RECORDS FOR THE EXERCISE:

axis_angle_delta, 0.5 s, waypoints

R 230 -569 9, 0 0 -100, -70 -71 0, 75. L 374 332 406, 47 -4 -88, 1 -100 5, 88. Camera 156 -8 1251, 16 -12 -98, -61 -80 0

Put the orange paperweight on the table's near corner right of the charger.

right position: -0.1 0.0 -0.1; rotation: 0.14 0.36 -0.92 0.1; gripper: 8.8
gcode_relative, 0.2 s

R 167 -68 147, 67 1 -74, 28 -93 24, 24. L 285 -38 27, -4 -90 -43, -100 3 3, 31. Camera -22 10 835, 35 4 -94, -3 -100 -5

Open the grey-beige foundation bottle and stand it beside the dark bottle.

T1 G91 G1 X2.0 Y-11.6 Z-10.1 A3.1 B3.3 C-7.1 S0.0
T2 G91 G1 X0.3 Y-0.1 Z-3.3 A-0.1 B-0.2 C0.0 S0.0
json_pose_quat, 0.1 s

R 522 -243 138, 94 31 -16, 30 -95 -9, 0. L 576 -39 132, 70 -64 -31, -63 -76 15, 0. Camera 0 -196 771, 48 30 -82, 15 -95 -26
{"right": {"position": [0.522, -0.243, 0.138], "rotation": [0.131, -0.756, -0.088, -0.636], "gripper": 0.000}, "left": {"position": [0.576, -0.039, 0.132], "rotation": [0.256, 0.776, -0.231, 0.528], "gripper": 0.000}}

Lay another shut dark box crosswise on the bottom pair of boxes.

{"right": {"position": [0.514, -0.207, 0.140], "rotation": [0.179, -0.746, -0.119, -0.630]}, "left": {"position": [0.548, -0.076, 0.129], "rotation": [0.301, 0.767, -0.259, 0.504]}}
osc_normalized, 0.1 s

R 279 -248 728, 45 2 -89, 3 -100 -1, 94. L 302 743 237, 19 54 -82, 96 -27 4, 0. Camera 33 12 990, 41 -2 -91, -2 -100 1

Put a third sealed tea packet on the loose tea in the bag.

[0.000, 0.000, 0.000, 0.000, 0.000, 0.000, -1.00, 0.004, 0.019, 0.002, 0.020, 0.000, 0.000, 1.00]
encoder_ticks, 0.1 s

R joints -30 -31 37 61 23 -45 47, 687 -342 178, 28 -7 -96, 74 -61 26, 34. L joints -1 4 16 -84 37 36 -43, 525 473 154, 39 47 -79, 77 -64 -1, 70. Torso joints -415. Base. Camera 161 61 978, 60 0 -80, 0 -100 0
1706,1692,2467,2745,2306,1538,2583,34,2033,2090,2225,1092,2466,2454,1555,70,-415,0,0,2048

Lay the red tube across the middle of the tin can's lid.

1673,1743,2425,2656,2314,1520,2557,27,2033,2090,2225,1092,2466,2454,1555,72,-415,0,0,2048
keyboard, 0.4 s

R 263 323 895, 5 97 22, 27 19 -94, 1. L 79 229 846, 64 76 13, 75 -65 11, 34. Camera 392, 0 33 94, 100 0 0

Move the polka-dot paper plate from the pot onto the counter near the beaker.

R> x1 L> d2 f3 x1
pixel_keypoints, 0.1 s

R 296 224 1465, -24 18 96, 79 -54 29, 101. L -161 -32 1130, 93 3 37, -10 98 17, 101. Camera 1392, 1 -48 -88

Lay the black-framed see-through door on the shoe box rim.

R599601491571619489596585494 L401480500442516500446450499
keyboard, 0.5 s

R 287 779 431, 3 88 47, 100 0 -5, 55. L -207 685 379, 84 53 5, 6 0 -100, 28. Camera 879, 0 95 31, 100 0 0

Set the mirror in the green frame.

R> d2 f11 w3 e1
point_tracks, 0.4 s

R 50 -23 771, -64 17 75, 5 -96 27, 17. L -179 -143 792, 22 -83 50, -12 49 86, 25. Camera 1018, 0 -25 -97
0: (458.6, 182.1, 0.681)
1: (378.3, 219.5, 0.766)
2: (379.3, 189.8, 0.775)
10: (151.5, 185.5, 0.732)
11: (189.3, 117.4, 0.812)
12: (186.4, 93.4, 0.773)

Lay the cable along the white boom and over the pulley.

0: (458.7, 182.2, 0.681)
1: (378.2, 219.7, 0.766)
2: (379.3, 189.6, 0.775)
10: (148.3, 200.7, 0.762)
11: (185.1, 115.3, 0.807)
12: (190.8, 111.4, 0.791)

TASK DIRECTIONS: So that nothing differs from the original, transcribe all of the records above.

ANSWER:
axis_angle_delta, 0.5 s, waypoints

R 230 -569 9, 0 0 -100, -70 -71 0, 75. L 374 332 406, 47 -4 -88, 1 -100 5, 88. Camera 156 -8 1251, 16 -12 -98, -61 -80 0

Put the orange paperweight on the table's near corner right of the charger.

right position: -0.1 0.0 -0.1; rotation: 0.14 0.36 -0.92 0.1; gripper: 8.8
gcode_relative, 0.2 s

R 167 -68 147, 67 1 -74, 28 -93 24, 24. L 285 -38 27, -4 -90 -43, -100 3 3, 31. Camera -22 10 835, 35 4 -94, -3 -100 -5

Open the grey-beige foundation bottle and stand it beside the dark bottle.

T1 G91 G1 X2.0 Y-11.6 Z-10.1 A3.1 B3.3 C-7.1 S0.0
T2 G91 G1 X0.3 Y-0.1 Z-3.3 A-0.1 B-0.2 C0.0 S0.0
json_pose_quat, 0.1 s

R 522 -243 138, 94 31 -16, 30 -95 -9, 0. L 576 -39 132, 70 -64 -31, -63 -76 15, 0. Camera 0 -196 771, 48 30 -82, 15 -95 -26
{"right": {"position": [0.522, -0.243, 0.138], "rotation": [0.131, -0.756, -0.088, -0.636], "gripper": 0.000}, "left": {"position": [0.576, -0.039, 0.132], "rotation": [0.256, 0.776, -0.231, 0.528], "gripper": 0.000}}

Lay another shut dark box crosswise on the bottom pair of boxes.

{"right": {"position": [0.514, -0.207, 0.140], "rotation": [0.179, -0.746, -0.119, -0.630]}, "left": {"position": [0.548, -0.076, 0.129], "rotation": [0.301, 0.767, -0.259, 0.504]}}
osc_normalized, 0.1 s

R 279 -248 728, 45 2 -89, 3 -100 -1, 94. L 302 743 237, 19 54 -82, 96 -27 4, 0. Camera 33 12 990, 41 -2 -91, -2 -100 1

Put a third sealed tea packet on the loose tea in the bag.

[0.000, 0.000, 0.000, 0.000, 0.000, 0.000, -1.00, 0.004, 0.019, 0.002, 0.020, 0.000, 0.000, 1.00]
encoder_ticks, 0.1 s

R joints -30 -31 37 61 23 -45 47, 687 -342 178, 28 -7 -96, 74 -61 26, 34. L joints -1 4 16 -84 37 36 -43, 525 473 154, 39 47 -79, 77 -64 -1, 70. Torso joints -415. Base. Camera 161 61 978, 60 0 -80, 0 -100 0
1706,1692,2467,2745,2306,1538,2583,34,2033,2090,2225,1092,2466,2454,1555,70,-415,0,0,2048

Lay the red tube across the middle of the tin can's lid.

1673,1743,2425,2656,2314,1520,2557,27,2033,2090,2225,1092,2466,2454,1555,72,-415,0,0,2048
keyboard, 0.4 s

R 263 323 895, 5 97 22, 27 19 -94, 1. L 79 229 846, 64 76 13, 75 -65 11, 34. Camera 392, 0 33 94, 100 0 0

Move the polka-dot paper plate from the pot onto the counter near the beaker.

R> x1 L> d2 f3 x1
pixel_keypoints, 0.1 s

R 296 224 1465, -24 18 96, 79 -54 29, 101. L -161 -32 1130, 93 3 37, -10 98 17, 101. Camera 1392, 1 -48 -88

Lay the black-framed see-through door on the shoe box rim.

R599601491571619489596585494 L401480500442516500446450499
keyboard, 0.5 s

R 287 779 431, 3 88 47, 100 0 -5, 55. L -207 685 379, 84 53 5, 6 0 -100, 28. Camera 879, 0 95 31, 100 0 0

Set the mirror in the green frame.

R> d2 f11 w3 e1
point_tracks, 0.4 s

R 50 -23 771, -64 17 75, 5 -96 27, 17. L -179 -143 792, 22 -83 50, -12 49 86, 25. Camera 1018, 0 -25 -97
0: (458.6, 182.1, 0.681)
1: (378.3, 219.5, 0.766)
2: (379.3, 189.8, 0.775)
10: (151.5, 185.5, 0.732)
11: (189.3, 117.4, 0.812)
12: (186.4, 93.4, 0.773)

Lay the cable along the white boom and over the pulley.

0: (458.7, 182.2, 0.681)
1: (378.2, 219.7, 0.766)
2: (379.3, 189.6, 0.775)
10: (148.3, 200.7, 0.762)
11: (185.1, 115.3, 0.807)
12: (190.8, 111.4, 0.791)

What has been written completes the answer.